A modern classic in the personal finance world, this is a great book for newbies to personal finance, or as a reminder for all of us that have learned the principles, but need reinforcement.
- The single most important thing you can do to be rich is to start early.
- People love to argue minor points about finance, partially because they feel it absolves them from getting started.
- Instead, you need to cut through all the info and just get started.
- Set up accounts at reliable, no-fee banks, and then automate savings, investment, and bill payments.
- Getting started is more important than becoming an expert.
- Spend extravagantly on the things you love, and cut costs mercilessly on the things you don't.
- Before you start, ask yourself: why doo you want to be rich? What do you want to do with your wealth?
- Find out your credit score.
- Pay off your credit card always, on time. Keep your cards for a long time, keep them active, and use less than 30% of their limit (ask for a limit raise if needed).
- Open a savings account with a good interest rate, and a separate checking account, with a low-hassle, no-fee bank. Online banks are often a good option.
- Why a separate savings and checking account? Savings you should only be putting money in, and a checking account is what you use for money you need to spend.
- Open your retirement and no-interest investing accounts. In the US, this is probably a 401(k) and a Roth IRA, while in Canada it's an RRSP and a TFSA.
- You should aim to invest at least 20% of your household income per year. 10% of your take-home pay is another good target.
5 investing steps:
- If your employer offers 401(k) matching, invest enough to take advantage.
- Pay off your credit card and any other debt.
- Open a Roth IRA (or TFSA) and contribute as much money as possible.
- If you have money left, go back to your 401(k) and contribute as much as possible.
- If you still have money left, open a regular nonretirement account and put as much as possible in there.
Yes, you do need a budget. Start with monthly fixed costs, add long-term investments, then you have guilt-free spending money. Tweak this plan as you go. Good benchmarks:
- Monthly fixed costs: 50-60% take-home pay
- Long-term investments: 10% take-home pay
- Spending money: 20-35% take-home pay
- Pay your bills automatically
- Schedule transfers to your savings account
- Schedule transfers to your investment accounts
- Note: think about your scheduling—when you get paid, when bills are due, etc. to make this optimal.
How to save and invest:
- Fund managers and investment managers rarely beat the market (75% of the time they don't), take higher fees, and have incentives that aren't aligned with you (like commissions on specific investments).

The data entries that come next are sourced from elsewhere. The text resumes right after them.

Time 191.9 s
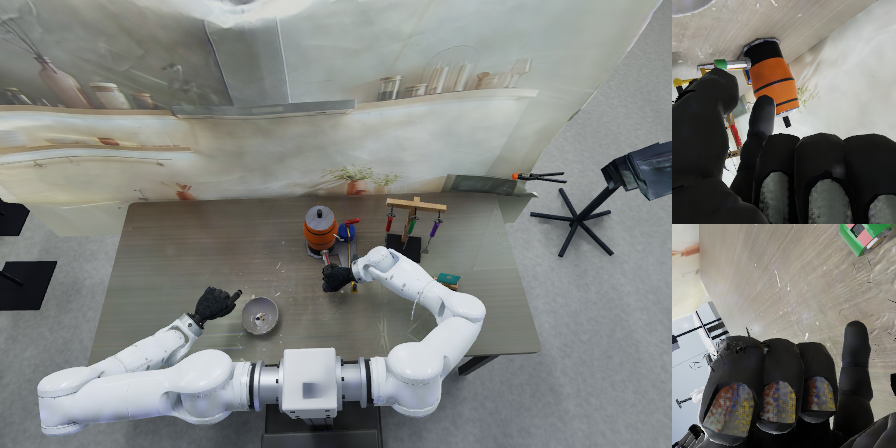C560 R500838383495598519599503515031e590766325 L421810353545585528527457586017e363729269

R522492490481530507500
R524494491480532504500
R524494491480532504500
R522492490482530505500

- Instead, use an index fund investment service (like WealthSimple, or WealthFront) which is low-fee, and automatically invests in a diversified portfolio of index funds.
- As you get older, your portfolio should probably get more conservative (more bonds, less stocks).
- Create an emergency fund for unexpected events (they WILL happen).
- Negotiate a raise. This is one of the most effective tactics for increasing your savings long-term.
- Buy a car with good reliability, that you will drive for at least 10 years, which has a good resale value, and is fuel efficient. And stay within budget.
Some rules for buying a house:
- Only buy if you're planning to live there for >10 years.
- Only buy if you can afford at least 10% down payment (20% is better).
- Your mortgage is not your only fee. You'll have hundreds more per month in maintenance, insurance, property taxes, etc.